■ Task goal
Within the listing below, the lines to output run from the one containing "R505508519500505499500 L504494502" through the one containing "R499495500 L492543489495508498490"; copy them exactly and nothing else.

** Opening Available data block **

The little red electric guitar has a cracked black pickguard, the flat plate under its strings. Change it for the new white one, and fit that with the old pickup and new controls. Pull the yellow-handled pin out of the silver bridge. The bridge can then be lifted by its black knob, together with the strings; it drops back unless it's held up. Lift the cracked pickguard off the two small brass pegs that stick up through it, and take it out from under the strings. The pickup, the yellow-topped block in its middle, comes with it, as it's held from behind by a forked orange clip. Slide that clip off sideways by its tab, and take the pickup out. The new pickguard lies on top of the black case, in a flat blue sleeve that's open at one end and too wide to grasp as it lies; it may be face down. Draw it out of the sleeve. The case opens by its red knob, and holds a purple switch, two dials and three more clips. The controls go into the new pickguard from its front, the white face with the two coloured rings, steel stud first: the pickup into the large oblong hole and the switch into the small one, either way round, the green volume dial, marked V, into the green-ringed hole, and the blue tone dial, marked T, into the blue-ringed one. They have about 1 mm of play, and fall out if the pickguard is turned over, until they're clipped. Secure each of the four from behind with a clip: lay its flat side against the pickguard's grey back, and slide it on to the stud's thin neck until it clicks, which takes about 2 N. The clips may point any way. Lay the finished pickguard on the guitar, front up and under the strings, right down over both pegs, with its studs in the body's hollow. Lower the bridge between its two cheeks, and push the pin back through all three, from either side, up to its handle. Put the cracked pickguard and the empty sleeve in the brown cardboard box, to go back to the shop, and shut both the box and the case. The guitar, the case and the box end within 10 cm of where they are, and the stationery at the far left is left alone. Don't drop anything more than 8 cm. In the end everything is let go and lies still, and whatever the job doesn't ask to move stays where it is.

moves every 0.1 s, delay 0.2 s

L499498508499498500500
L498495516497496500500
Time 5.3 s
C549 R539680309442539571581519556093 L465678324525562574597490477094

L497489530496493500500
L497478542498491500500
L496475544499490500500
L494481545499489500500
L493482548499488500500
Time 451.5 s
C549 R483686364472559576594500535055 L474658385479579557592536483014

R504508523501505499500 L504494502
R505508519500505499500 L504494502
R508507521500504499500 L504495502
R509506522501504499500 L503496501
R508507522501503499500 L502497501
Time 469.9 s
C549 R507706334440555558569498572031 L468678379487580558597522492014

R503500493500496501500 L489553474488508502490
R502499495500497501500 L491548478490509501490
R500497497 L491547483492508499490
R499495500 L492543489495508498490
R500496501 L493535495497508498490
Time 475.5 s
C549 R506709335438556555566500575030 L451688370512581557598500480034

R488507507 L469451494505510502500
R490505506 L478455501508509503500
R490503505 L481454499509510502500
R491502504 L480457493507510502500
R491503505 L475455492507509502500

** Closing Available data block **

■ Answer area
R505508519500505499500 L504494502
R508507521500504499500 L504495502
R509506522501504499500 L503496501
R508507522501503499500 L502497501
Time 469.9 s
C549 R507706334440555558569498572031 L468678379487580558597522492014

R503500493500496501500 L489553474488508502490
R502499495500497501500 L491548478490509501490
R500497497 L491547483492508499490
R499495500 L492543489495508498490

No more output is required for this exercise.